Norberg v Wynrib (1992) Case

  • A doctor providing painkillers in exchange for sexual activity was found to have breached his fiduciary duty.
  • Challenges to volitional competence: external parameters.

Substitute Decision-Making

  • Ethical basis: equality, beneficence, non-maleficence.

  • Legal basis: Section 15 of the Charter of Rights (equality).

  • Substitute decision-makers are selected in a specific order:

    • Court-appointed, patient-appointed representative (Representation Agreement Act), spouse (Mawdsley v Austin), child, parent, sibling, or other relative.
      • Proximity and familiarity with the patient's values are key.
  • Decisions must reflect the patient's previously competent values or, if unavailable, the values of a reasonable person in that position.

  • Healthcare professionals are NEVER the substitute decision-makers unless in emergencies or specifically appointed.

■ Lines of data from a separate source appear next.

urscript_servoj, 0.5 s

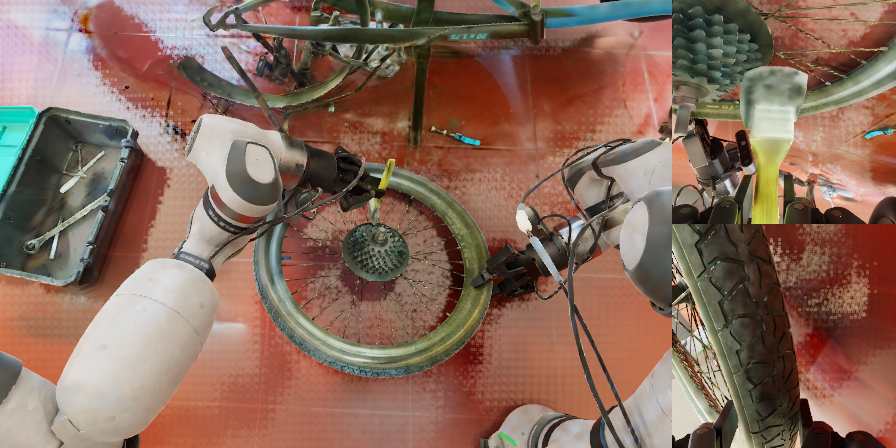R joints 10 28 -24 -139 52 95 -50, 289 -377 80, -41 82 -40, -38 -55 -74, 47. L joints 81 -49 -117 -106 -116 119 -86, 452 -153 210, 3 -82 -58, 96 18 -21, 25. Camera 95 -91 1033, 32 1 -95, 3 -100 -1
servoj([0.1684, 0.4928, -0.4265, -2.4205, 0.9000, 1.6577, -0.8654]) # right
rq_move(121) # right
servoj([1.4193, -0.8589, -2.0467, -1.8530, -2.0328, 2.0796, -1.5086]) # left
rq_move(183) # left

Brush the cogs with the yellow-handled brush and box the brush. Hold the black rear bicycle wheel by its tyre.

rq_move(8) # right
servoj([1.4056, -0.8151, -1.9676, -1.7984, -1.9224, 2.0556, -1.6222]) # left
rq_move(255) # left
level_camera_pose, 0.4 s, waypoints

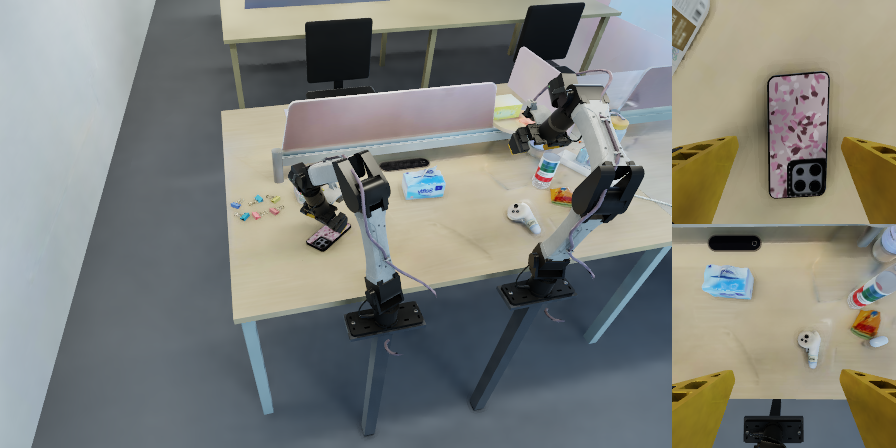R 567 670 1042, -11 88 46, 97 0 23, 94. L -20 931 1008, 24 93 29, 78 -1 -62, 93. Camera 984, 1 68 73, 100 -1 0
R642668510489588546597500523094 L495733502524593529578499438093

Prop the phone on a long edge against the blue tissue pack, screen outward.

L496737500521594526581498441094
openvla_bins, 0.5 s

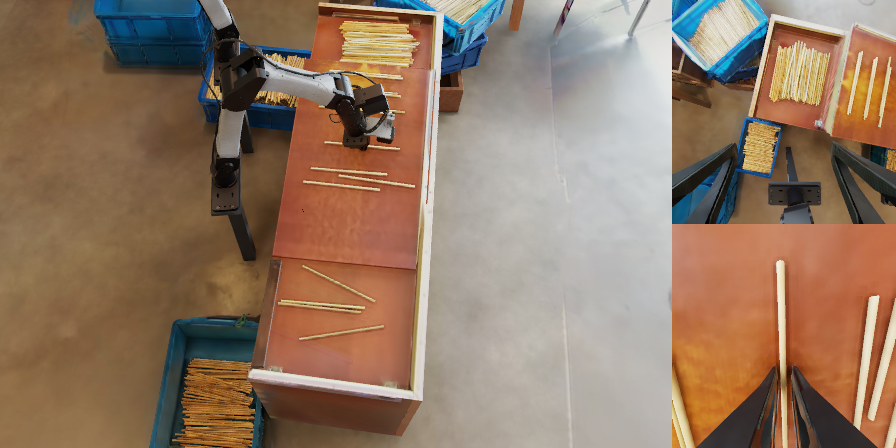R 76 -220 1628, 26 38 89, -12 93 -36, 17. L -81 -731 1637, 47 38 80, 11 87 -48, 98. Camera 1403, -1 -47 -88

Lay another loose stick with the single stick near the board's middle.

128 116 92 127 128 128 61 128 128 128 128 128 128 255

  • Must be in the patients BEST INTEREST.

Advance Directives

  • Apply to all healthcare interventions, including withholding treatment.
  • Directives must be specific; ambiguity renders them invalid unless interpreted by a substitute decision-maker.
  • Can be verbally withdrawn without written revocation.
  • It's debated whether capacity is necessary to revoke an advance directive.
  • Counsel patients that advance directives will be followed unless competently revoked.
  • Children are not automatically incompetent ethically; age is a prohibited ground of discrimination (Charter of Rights).
  • Legally considered incompetent if under 19 years old.
  • Contradicts S17 of BC Infants Act.
  • See also AC vs Manitoba.

Indigenous Children: Case of JJ

  • An 11-year-old First Nations girl with leukemia received both medical treatment and traditional healing practices.

  • Key ethical considerations involved the indigenous rights which are legally recognized cultural rights. Ethically speaking, indigenous persons are persons, therefore principle of equality applies.

  • It is unethical and discriminatory to only use traditional healthcare which is less effective than science based medicine.

  • The decision to use both treatment types was deemed ethical.